Worrisomely, I have been somewhat conflicted over the past few weeks. Academically and philosophically, I am engrossed in conjuring up a Keynote Address for an international conference in the autumn proselytising “A Commons Transition” in which a post-capitalist market and a more enlightened state are at the service of the citizens as commoners. Professionally and practically, I have been engaged, on behalf of a property development company, in disentangling the intricacies of the Social Value Act.
“Doing well by doing good” has long been a familiar dictum in both the ethical business and the responsible built environment milieux. Sometimes attributed to Benjamin Franklin, the phrase seems forever fashionable, yet remains remarkably vague. Its latest manifestation over recent years has been in the field of Social Value (SV), which has grown out of the thinking surrounding corporate responsibility, ethical economics, social enterprise and valuation.
All responsible parties to the process of urban development are becoming more keenly focused on ensuring ‘genuine’ value for money in the delivery of improvements to the built environment for everyone concerned. But it takes time, and the property industry is already finding it a lengthy, tortuous and formidable journey.
Real Estate Realities
Whilst recognising the growing need for better ways to account for social, economic and environmental value in framing property investment and development decisions, a range of issues worthy of consideration emerge regarding present practice. Some of these can best be summarised as follows:
- The present process is complex, time-consuming, expensive, cryptic, concealed, and extremely volatile in both adoption and application.
- Context should be everything. Social value can mean different things, to different people, in different places at different times. Especially true when it comes to urban developmentInvestors, developers and professional teams are having to learn how to understand and demonstrate the way their buildings can add significant value to society and the local community through the manner in which they are located, designed, built, managed and occupied. Some of this is genuine, some artifice, but the game is on! (See, for example, “Measuring the Social Value of Offices”, BCO, 2016).
- SV is becoming ‘big business’; and, in the usual way of things, the big players will best be able to ‘game the system’. Witness the springing-up of specialist SV consultancy services and the promotion of modish valuation methodologies.
- Likewise, while the precepts of ‘proportionality’, ‘comparability’ and ‘standardisation’ proclaimed by Government are seemingly worthy ones, they preclude the situational exercise of good sense and professional judgement. This is compounded by the mushrooming use of automated evaluation tools.
- An intrinsic ambivalence exists between consistency and discretion. On the one hand, investors and developers seek confidence and certainty in their dealings. On the other, they contend that ‘no-one-size-fits-all’ in terms of specific location, design, operation and disposal.

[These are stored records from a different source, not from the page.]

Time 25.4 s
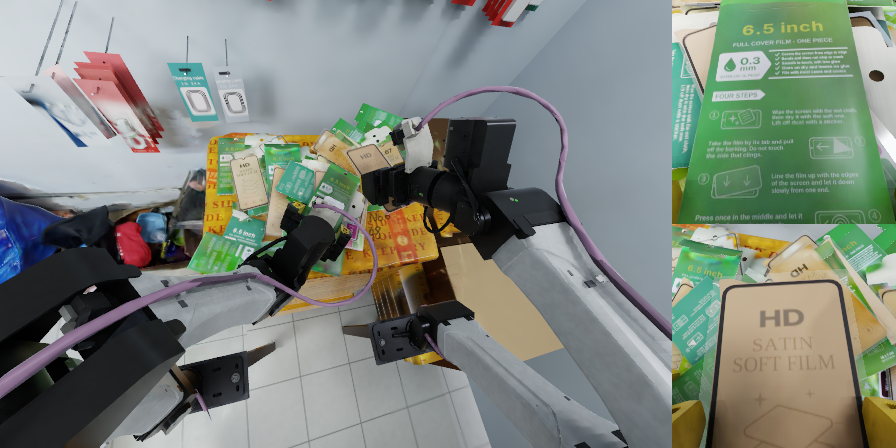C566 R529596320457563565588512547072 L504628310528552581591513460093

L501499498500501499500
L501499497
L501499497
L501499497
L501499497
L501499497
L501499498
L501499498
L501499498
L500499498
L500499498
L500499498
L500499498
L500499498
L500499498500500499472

- The ‘March of the Measurers’ is relentless, and though more information, better benchmarked, is always welcome, there is a certain need for caution, as measurement in the built environment is inherently idiosyncratic given the diversity of the sector and the vast range of outcomes it is trying to achieve.
- The problem of ‘additionality’ appears largely to be ignored. Additionality is all about the marginal difference a project makes, and what value it adds. For, in a social value context, it is relevant to ask the question: what difference is the development making compared to another proposal? Or, what would happen if the project did not proceed?– Professional valuers will be all too well aware that relatively small changes in the constituent factors of time, cost, income, interest and yield can collectively have massive impacts upon value – especially if all are moving in the same direction. And this just concerns the ‘tangible’ elements of a valuation. Once you start adding intangible proxies to the equation the result becomes a delusional fantasy.
- There is sensitivity about the use of ‘financial proxies’ and other estimates and assumptions made in the Social Return On Investment method. Sometimes described as “dressing up one’s own prejudices”, sometimes seen as “professional judgements”. (You pays your money, and you takes your choice!).
Enigmatic Epitaph
Reframing a recurring ideal frequently reorders and refreshes purposeful ambition; but it can also confuse and complicate public perception and professional practice. Arguably, this seems to be precisely the case with Social Value as an instrument of policy formulation and plan implementation. As with the notion of “sustainability” some 30 or so years ago, the theory is unquestionably a force for good, and assuredly will have a positive influence over time. It would be rather surprising if it wasn’t and didn’t. But the present bandwagon on which many social value devotees travel has created a vehicle promising all kinds of exciting destinations and fancy fare structures. A force for good it might be – but presently it is one full of flattering rhetoric, false prophets and flawed measurement.